I saw the chart in this post Histidine aromaticity. Since I'm not allowed to comment and post a question instead of an answer, I have to ask my question in a separate thread.
How can histidine be classified both as positively charged and hydrophobic?
As @wysiwig stated, Histidine is not hydrophobic. Depending on the pH different parts of the molecule can carry charges, see the image below (from here):
The nitrogen atoms can be protonated in an acidic environment, the carboxylgroup will loose it proton in a basic environment. All these forms are transferred into each other, when the pH changes.
As @Chris says, the charge depends on the pH: when the pH is different from the pH(I) of the molecule, this one is charged.(Take a look at this). Anyway, talking about Hys, its pH(I) is 7.47 (here), so at a pH below its pI, the Histidine carry a net positive charge, otherwise it can be also in a netrual form. Obviously it's all a matter of equilibrium!
As a matter of fact, the chart above is not wrong; it is quite correct. Indeed, histidine can carry a net positive charge, but when unprotonated, i.e. in a charge-neutral state, its aromatic π-system (belonging to the imidazole moiety) can behave like a hydrophobic group, e.g. it can become involved in π-stacking (aka CH-π) interactions. In the 2RS2 NMR structure, for example, HIS83 is δ-protonated and appears to be behaving like a typical hydrophobic residue: it is buried below the protein surface, stacked against several aromatic residues and packed along with several aliphatic ones; it is shielded from solvent by polar and charged residues.
2H95 is a very interesting structure where we see four ε-protonated histidines stack against tryptophans, as well as pack against aliphatic side chains, forming a transmembrane proton channel. The histidines appear to be involved in hydrohobic interactions, and, notably, at the same time form the inner surface of the channel.

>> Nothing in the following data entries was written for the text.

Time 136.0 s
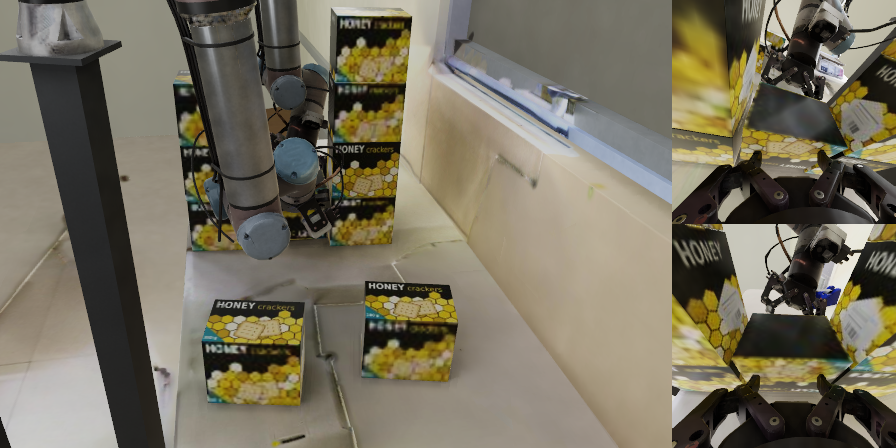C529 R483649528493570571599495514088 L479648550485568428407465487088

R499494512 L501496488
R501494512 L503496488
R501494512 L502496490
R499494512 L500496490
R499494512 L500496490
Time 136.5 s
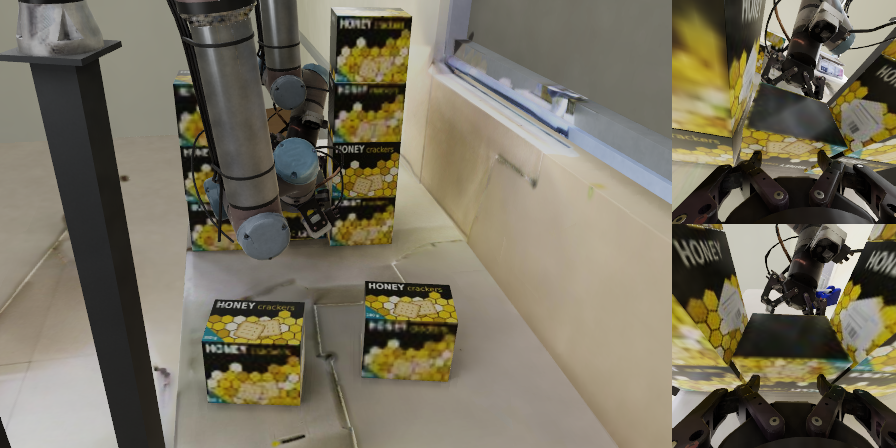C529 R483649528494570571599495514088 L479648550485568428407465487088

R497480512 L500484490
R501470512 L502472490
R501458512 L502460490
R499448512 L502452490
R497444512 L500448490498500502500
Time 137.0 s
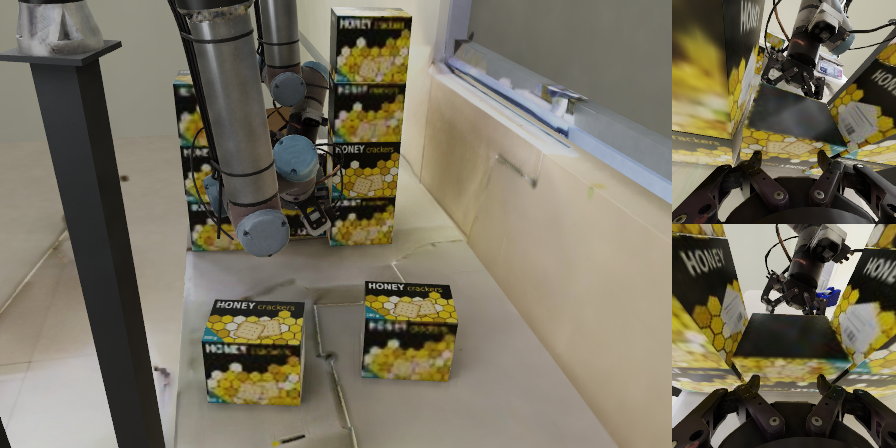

Conversely, in the 2NBJ NMR structure, we see HIS56 behaving like a polar amino acid - its (doubly protonated) side chain is involved in hydrogen bonding to the backbone oxygen of a DNA fragment, as well as to a backbone oxygen atom from the protein. Moreover, in the same structure, HIS16 is doubly protonated and solvent exposed, likely interacting with water and contributing to solvation, in stark contrast to HIS83 in the 2RS2 structure, which is monoprotonated and buried in the hydrophobic interior of the protein.
Histidine's pKa can easily be perturbed by its surroundings, e.g. by the surrounding residues in an enzyme active site, which makes it highly functionally versatile, one of the manifestations of its functional and chemical versatility being its ability to behave both as a polar/charged amino acid, as well as a hydrophobic residue; this is the reason histidine is often found in functional sites in proteins, e.g. enzyme active centers.